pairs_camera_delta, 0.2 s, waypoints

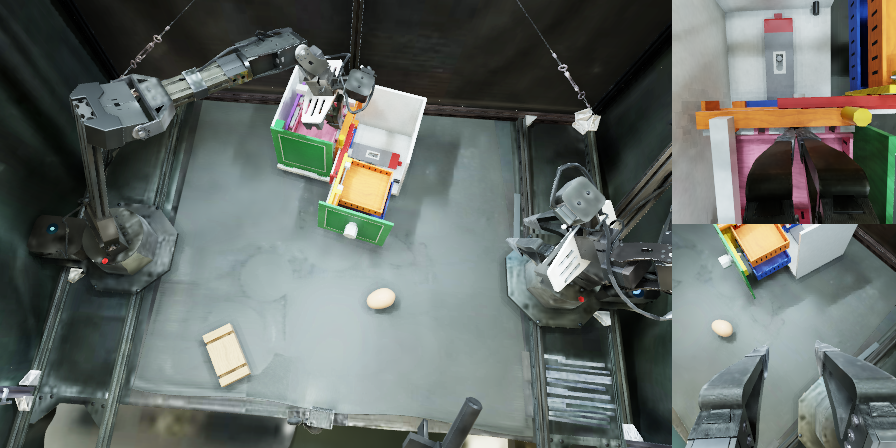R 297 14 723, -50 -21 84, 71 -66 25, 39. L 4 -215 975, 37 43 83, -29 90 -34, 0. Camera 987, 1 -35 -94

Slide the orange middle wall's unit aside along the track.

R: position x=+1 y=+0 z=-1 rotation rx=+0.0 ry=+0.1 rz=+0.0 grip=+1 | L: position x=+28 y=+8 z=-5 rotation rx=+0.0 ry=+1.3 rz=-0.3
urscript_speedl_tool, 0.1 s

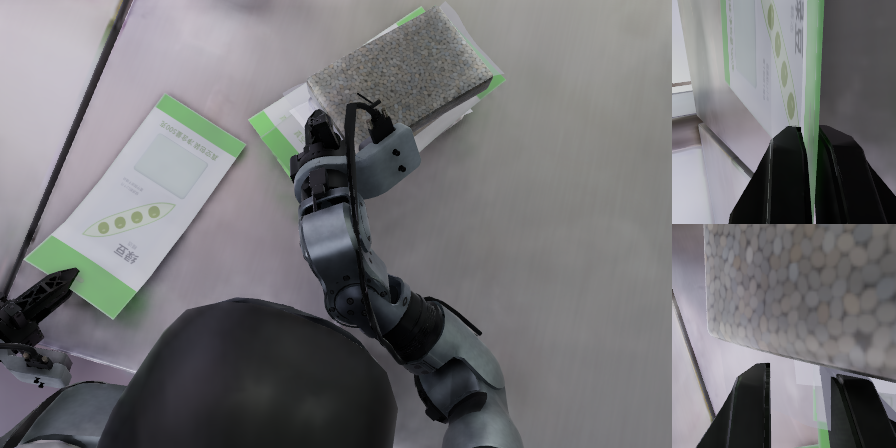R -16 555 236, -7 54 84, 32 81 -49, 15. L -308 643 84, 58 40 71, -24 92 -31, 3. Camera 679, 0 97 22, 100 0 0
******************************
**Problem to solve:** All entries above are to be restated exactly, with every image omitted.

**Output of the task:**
pairs_camera_delta, 0.2 s, waypoints

R 297 14 723, -50 -21 84, 71 -66 25, 39. L 4 -215 975, 37 43 83, -29 90 -34, 0. Camera 987, 1 -35 -94

Slide the orange middle wall's unit aside along the track.

R: position x=+1 y=+0 z=-1 rotation rx=+0.0 ry=+0.1 rz=+0.0 grip=+1 | L: position x=+28 y=+8 z=-5 rotation rx=+0.0 ry=+1.3 rz=-0.3
urscript_speedl_tool, 0.1 s

R -16 555 236, -7 54 84, 32 81 -49, 15. L -308 643 84, 58 40 71, -24 92 -31, 3. Camera 679, 0 97 22, 100 0 0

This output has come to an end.